I spend breakup at Kathryn's cabin, at Marsh Lake, about 60 clicks out of Whitehorse. I have given up the pottery studio.
It was a mistake; it was too soon; it wasn't the right time.
So I drag "Fred", my wheel, out with me. I try to throw pots on soft ground amid the conifers.
It's all wrong; the ground is too soft; I'm not focused.
I forgot the proper seat at home and use a chunk of log for one. It doesn't fit right. Nothing feels right.
I line my pots up along Kathryn's railing. They don't make the right statement. They are the same forms I made down south, but I've left so much behind: my husband, my adult children, my home, the studio. Three thousand miles. Behind.
I go inside for a nap. While I'm sleeping, there is a torrential rain. I awaken to find my pots ...
... mud again.
I scrape the lifeless forms into a bucket and carry it down to the lake. The walk is quiet, save for the quarreling of a squirrel.

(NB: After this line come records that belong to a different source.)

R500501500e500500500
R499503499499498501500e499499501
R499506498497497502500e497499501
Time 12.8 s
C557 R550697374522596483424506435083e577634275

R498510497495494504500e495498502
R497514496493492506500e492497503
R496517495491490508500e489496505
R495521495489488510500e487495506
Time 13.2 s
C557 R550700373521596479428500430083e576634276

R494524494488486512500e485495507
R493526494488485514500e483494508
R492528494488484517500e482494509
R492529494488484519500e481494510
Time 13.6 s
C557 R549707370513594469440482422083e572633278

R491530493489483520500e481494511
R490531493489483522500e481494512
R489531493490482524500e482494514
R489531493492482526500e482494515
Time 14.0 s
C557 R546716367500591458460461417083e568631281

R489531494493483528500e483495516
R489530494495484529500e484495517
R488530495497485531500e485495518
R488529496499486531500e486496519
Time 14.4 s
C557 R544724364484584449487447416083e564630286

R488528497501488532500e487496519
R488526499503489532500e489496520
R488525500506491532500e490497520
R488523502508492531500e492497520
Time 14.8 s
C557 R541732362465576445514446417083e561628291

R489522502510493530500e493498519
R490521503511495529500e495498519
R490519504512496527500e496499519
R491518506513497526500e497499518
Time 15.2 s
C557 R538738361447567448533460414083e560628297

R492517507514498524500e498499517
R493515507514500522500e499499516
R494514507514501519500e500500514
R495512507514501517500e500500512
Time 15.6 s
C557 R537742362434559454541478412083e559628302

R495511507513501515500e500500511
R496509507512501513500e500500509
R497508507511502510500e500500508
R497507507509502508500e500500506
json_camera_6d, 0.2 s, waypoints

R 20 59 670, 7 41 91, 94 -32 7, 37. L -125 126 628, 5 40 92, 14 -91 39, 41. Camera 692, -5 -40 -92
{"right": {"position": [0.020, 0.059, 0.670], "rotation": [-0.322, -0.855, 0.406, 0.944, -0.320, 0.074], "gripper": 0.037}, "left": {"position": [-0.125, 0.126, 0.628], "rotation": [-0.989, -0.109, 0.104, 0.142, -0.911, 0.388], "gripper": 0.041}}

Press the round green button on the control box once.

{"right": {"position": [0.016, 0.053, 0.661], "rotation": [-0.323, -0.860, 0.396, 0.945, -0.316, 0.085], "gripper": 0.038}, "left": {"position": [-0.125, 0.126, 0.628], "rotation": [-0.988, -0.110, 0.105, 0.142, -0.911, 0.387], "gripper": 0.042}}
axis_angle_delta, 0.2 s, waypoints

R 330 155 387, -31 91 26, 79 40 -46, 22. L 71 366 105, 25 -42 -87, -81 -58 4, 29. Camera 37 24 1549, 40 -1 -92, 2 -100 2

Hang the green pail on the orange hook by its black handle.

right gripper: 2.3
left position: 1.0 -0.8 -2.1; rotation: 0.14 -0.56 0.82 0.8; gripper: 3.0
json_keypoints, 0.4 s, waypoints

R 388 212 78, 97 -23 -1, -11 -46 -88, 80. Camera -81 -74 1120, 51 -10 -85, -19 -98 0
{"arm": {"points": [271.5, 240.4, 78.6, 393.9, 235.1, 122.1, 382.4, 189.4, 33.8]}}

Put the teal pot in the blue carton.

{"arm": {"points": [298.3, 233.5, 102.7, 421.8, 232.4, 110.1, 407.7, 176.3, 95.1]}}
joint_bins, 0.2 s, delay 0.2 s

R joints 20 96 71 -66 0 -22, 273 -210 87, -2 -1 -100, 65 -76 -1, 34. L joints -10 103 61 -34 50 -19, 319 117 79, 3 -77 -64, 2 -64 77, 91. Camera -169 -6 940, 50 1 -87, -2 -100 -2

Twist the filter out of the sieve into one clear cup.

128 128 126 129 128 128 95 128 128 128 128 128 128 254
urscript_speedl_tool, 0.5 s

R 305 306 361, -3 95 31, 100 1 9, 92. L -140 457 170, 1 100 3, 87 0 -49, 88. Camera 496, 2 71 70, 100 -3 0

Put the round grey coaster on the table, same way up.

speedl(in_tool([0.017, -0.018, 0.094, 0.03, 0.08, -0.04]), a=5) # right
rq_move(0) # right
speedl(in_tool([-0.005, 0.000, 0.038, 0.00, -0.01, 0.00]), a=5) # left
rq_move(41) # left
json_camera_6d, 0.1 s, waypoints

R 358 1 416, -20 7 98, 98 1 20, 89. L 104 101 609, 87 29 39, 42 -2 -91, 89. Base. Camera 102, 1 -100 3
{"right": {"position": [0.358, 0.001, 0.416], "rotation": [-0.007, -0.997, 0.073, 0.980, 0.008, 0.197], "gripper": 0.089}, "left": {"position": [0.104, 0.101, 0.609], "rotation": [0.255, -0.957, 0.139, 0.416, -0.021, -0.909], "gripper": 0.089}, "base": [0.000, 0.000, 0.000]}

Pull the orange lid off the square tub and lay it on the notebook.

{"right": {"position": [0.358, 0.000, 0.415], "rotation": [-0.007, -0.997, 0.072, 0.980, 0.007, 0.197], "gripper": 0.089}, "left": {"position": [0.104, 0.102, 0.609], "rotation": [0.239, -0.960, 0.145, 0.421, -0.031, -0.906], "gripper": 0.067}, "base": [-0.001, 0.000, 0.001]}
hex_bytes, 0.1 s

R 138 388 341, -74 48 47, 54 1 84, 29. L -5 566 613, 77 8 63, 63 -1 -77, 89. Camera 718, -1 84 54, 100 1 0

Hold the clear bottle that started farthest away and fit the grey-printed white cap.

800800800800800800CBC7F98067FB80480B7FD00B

I walk the spongy, mustard-coloured moss that grows beneath the stunted evergreens, the forest floor speckled with cones. I arrive at the beach. It reminds me of Long Beach on Vancouver Island. Marsh Lake stretches for miles.
I walk to the water's edge and just listen. There is a sound at this point of breakup. Breakup ... It is the time when the ice crystals that have covered the lake all winter begin to melt and break apart. This is a familiar sound. A similar sound to the gentle pinging of hot pots fresh out of the kiln.
The last of the ice chunks stand close to the edge of the lake. I dump my pots on a piece of it and bid them farewell. I light candles on the beach, later in the evening, in the sand.
But the light lasts longer now; candlelight is wasted here; I leave my candles lit.
They are an invitation, bidding goodbye to the old – to the past – and inviting the light, the newness and all it brings ... as we move here towards the longest day in the Land of the Midnight Sun.